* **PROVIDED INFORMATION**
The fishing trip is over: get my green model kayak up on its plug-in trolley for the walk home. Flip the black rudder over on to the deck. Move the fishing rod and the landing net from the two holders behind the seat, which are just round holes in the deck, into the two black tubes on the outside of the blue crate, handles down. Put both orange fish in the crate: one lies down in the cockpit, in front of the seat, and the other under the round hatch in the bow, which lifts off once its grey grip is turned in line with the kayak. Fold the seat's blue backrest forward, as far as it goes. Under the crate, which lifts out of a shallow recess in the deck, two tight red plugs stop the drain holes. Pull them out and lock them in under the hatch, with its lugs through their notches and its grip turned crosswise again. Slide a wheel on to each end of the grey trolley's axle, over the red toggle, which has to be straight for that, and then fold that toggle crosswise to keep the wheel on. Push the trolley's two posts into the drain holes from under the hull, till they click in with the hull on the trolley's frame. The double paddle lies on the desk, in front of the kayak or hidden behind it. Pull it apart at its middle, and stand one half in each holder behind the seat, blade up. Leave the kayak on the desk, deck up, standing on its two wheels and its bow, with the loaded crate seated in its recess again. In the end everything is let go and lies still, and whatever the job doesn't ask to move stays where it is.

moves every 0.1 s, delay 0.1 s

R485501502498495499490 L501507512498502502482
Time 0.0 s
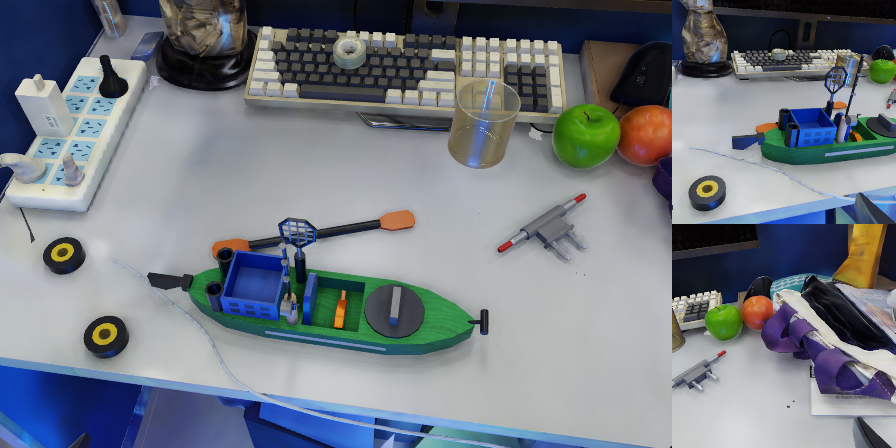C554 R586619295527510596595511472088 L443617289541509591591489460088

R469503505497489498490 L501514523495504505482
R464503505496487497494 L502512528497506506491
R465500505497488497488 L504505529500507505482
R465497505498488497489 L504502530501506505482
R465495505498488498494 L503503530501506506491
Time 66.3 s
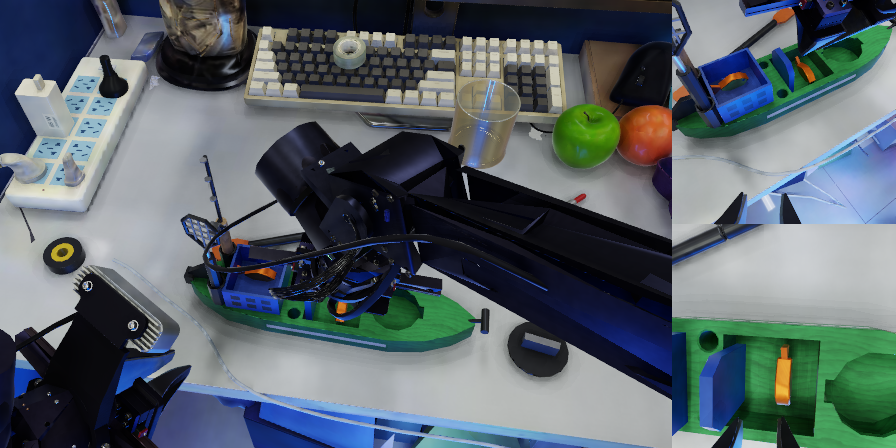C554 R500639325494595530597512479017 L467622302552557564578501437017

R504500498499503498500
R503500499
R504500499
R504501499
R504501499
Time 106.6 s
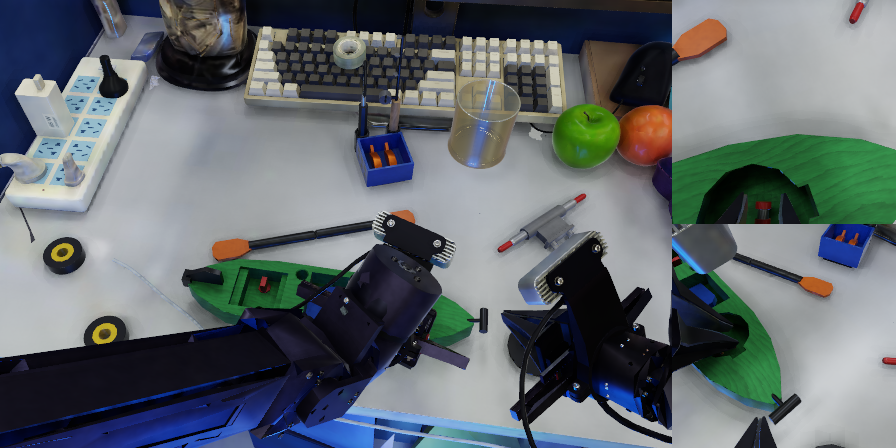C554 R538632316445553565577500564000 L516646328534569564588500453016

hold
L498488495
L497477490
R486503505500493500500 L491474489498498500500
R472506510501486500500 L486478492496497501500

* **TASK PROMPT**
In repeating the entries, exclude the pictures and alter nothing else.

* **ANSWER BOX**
The fishing trip is over: get my green model kayak up on its plug-in trolley for the walk home. Flip the black rudder over on to the deck. Move the fishing rod and the landing net from the two holders behind the seat, which are just round holes in the deck, into the two black tubes on the outside of the blue crate, handles down. Put both orange fish in the crate: one lies down in the cockpit, in front of the seat, and the other under the round hatch in the bow, which lifts off once its grey grip is turned in line with the kayak. Fold the seat's blue backrest forward, as far as it goes. Under the crate, which lifts out of a shallow recess in the deck, two tight red plugs stop the drain holes. Pull them out and lock them in under the hatch, with its lugs through their notches and its grip turned crosswise again. Slide a wheel on to each end of the grey trolley's axle, over the red toggle, which has to be straight for that, and then fold that toggle crosswise to keep the wheel on. Push the trolley's two posts into the drain holes from under the hull, till they click in with the hull on the trolley's frame. The double paddle lies on the desk, in front of the kayak or hidden behind it. Pull it apart at its middle, and stand one half in each holder behind the seat, blade up. Leave the kayak on the desk, deck up, standing on its two wheels and its bow, with the loaded crate seated in its recess again. In the end everything is let go and lies still, and whatever the job doesn't ask to move stays where it is.

moves every 0.1 s, delay 0.1 s

R485501502498495499490 L501507512498502502482
Time 0.0 s
C554 R586619295527510596595511472088 L443617289541509591591489460088

R469503505497489498490 L501514523495504505482
R464503505496487497494 L502512528497506506491
R465500505497488497488 L504505529500507505482
R465497505498488497489 L504502530501506505482
R465495505498488498494 L503503530501506506491
Time 66.3 s
C554 R500639325494595530597512479017 L467622302552557564578501437017

R504500498499503498500
R503500499
R504500499
R504501499
R504501499
Time 106.6 s
C554 R538632316445553565577500564000 L516646328534569564588500453016

hold
L498488495
L497477490
R486503505500493500500 L491474489498498500500
R472506510501486500500 L486478492496497501500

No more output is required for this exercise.